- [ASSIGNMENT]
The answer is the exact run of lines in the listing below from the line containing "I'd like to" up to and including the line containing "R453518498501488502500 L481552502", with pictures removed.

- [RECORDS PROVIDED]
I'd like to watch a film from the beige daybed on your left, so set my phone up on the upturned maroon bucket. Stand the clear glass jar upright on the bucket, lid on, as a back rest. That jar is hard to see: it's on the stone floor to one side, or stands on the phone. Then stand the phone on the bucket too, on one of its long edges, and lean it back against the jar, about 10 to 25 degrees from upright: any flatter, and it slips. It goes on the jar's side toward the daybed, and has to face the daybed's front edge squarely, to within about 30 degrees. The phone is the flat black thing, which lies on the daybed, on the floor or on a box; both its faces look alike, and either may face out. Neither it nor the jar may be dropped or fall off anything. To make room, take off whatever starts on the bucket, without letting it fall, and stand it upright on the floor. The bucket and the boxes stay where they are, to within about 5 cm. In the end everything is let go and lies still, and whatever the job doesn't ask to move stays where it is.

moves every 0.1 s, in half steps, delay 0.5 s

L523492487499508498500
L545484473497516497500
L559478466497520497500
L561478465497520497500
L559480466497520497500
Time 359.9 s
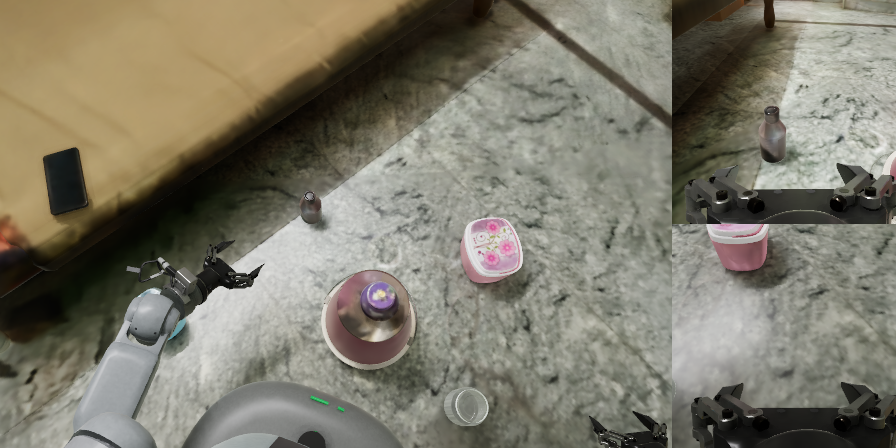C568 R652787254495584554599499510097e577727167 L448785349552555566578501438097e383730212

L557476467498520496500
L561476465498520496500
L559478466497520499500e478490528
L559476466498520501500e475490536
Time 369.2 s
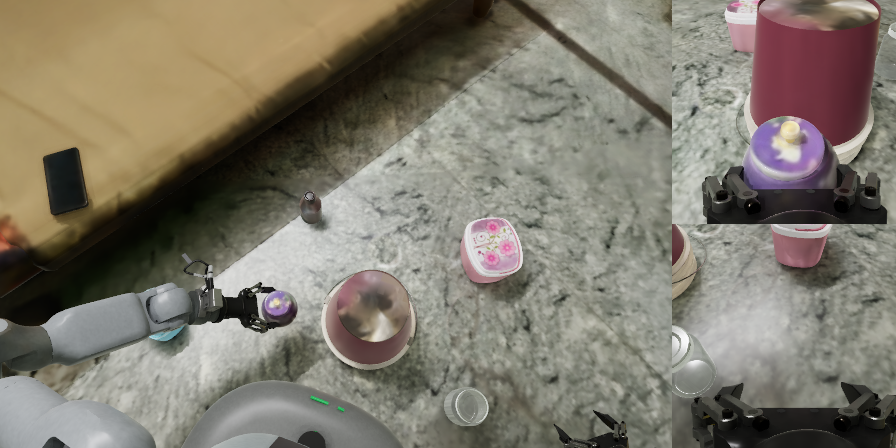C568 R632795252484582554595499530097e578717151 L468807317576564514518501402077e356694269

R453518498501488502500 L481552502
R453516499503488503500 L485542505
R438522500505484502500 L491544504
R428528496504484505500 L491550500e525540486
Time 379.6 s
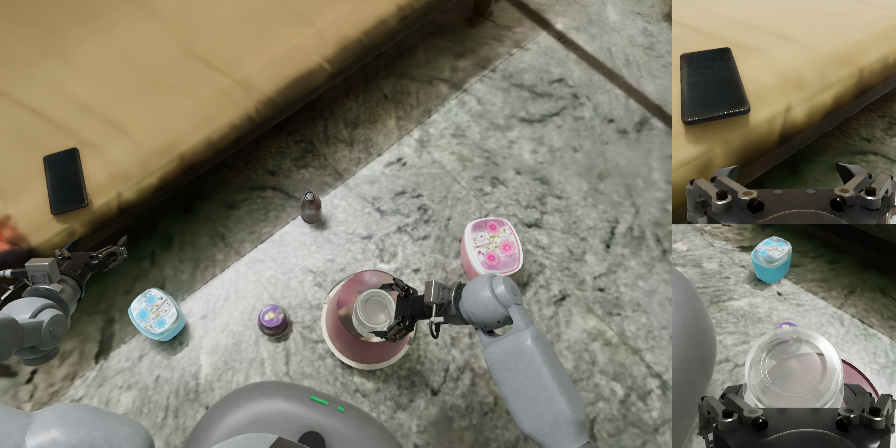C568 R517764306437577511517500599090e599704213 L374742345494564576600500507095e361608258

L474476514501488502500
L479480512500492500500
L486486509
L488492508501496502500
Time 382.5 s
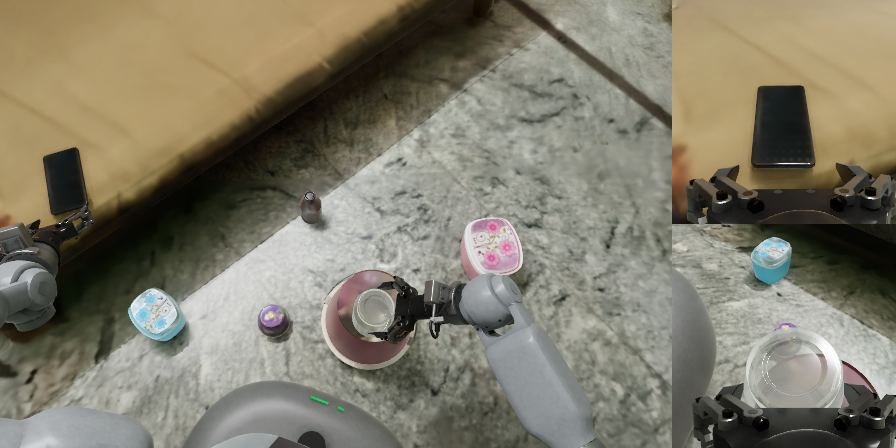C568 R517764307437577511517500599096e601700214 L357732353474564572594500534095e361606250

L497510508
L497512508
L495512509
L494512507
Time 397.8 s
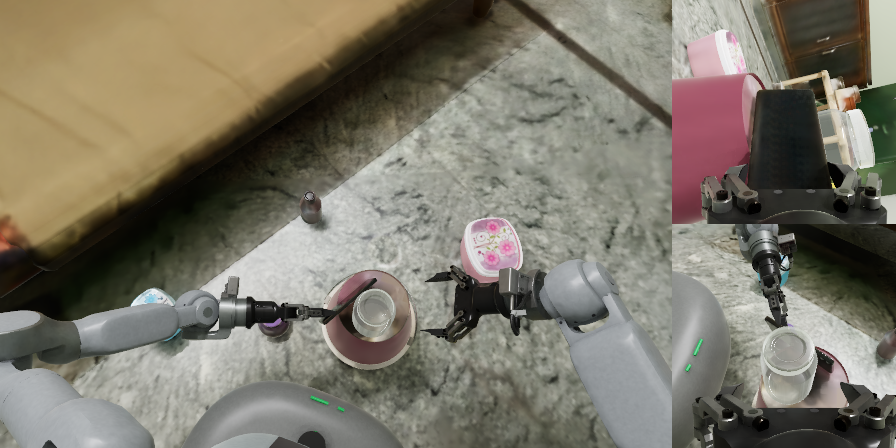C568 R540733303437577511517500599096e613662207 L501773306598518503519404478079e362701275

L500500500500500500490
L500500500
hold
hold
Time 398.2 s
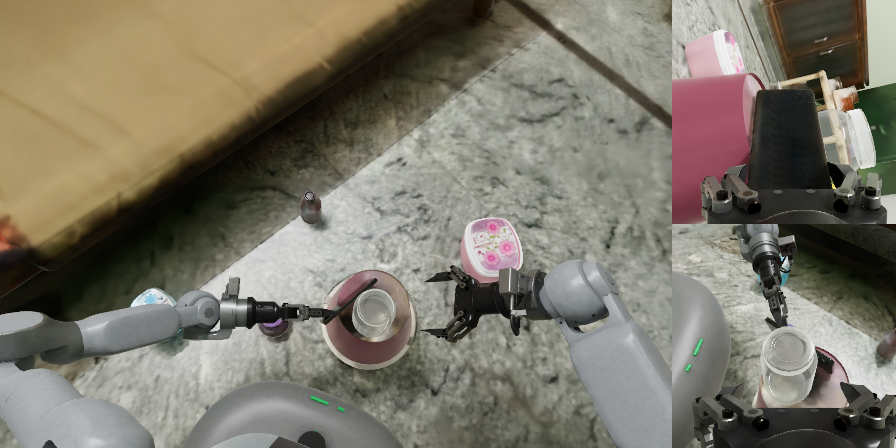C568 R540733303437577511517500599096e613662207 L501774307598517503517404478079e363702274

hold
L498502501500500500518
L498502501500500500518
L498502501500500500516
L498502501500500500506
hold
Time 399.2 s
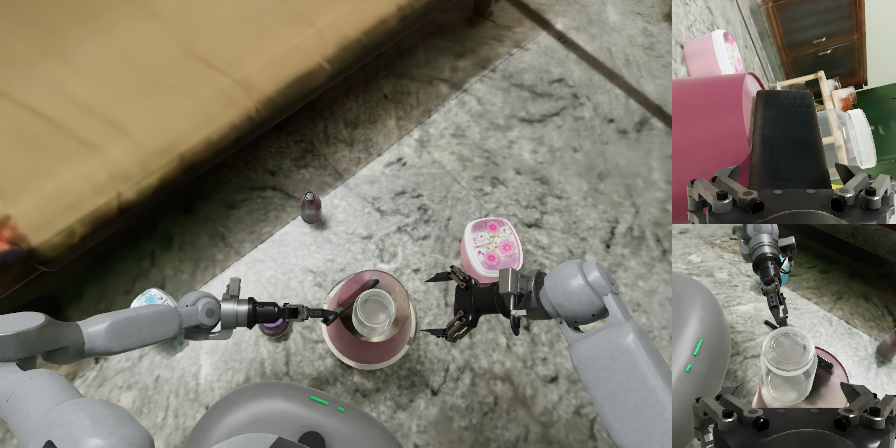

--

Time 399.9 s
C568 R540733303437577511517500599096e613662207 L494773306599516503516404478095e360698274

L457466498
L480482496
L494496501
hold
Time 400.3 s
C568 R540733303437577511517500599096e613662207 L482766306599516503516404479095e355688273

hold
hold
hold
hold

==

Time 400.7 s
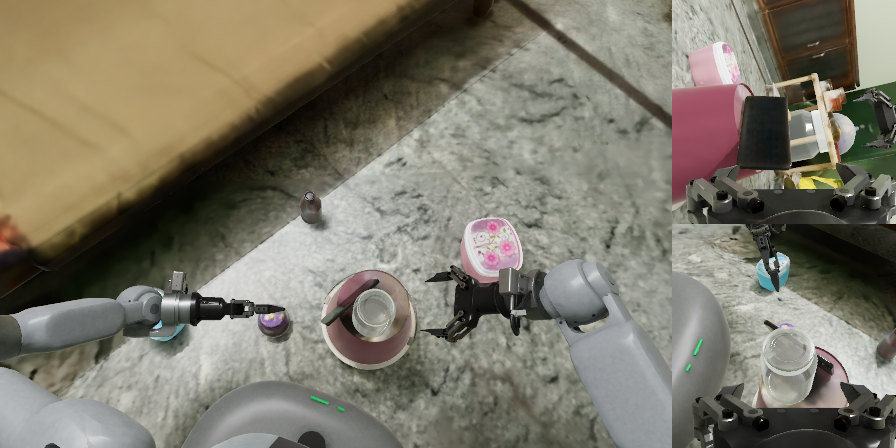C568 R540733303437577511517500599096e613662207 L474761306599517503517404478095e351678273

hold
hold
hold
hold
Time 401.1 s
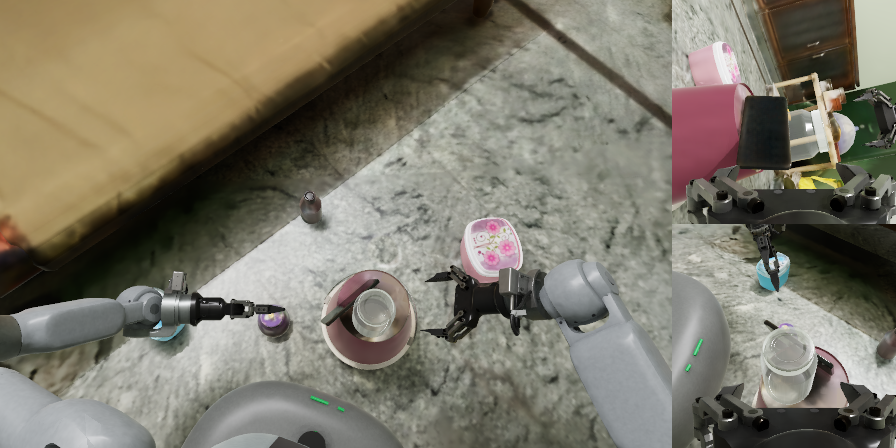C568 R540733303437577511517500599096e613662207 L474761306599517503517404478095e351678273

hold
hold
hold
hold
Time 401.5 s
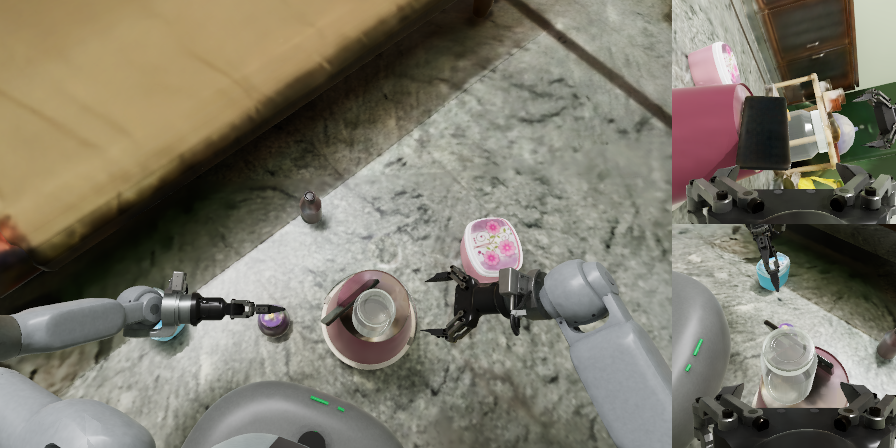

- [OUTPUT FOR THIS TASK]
I'd like to watch a film from the beige daybed on your left, so set my phone up on the upturned maroon bucket. Stand the clear glass jar upright on the bucket, lid on, as a back rest. That jar is hard to see: it's on the stone floor to one side, or stands on the phone. Then stand the phone on the bucket too, on one of its long edges, and lean it back against the jar, about 10 to 25 degrees from upright: any flatter, and it slips. It goes on the jar's side toward the daybed, and has to face the daybed's front edge squarely, to within about 30 degrees. The phone is the flat black thing, which lies on the daybed, on the floor or on a box; both its faces look alike, and either may face out. Neither it nor the jar may be dropped or fall off anything. To make room, take off whatever starts on the bucket, without letting it fall, and stand it upright on the floor. The bucket and the boxes stay where they are, to within about 5 cm. In the end everything is let go and lies still, and whatever the job doesn't ask to move stays where it is.

moves every 0.1 s, in half steps, delay 0.5 s

L523492487499508498500
L545484473497516497500
L559478466497520497500
L561478465497520497500
L559480466497520497500
Time 359.9 s
C568 R652787254495584554599499510097e577727167 L448785349552555566578501438097e383730212

L557476467498520496500
L561476465498520496500
L559478466497520499500e478490528
L559476466498520501500e475490536
Time 369.2 s
C568 R632795252484582554595499530097e578717151 L468807317576564514518501402077e356694269

R453518498501488502500 L481552502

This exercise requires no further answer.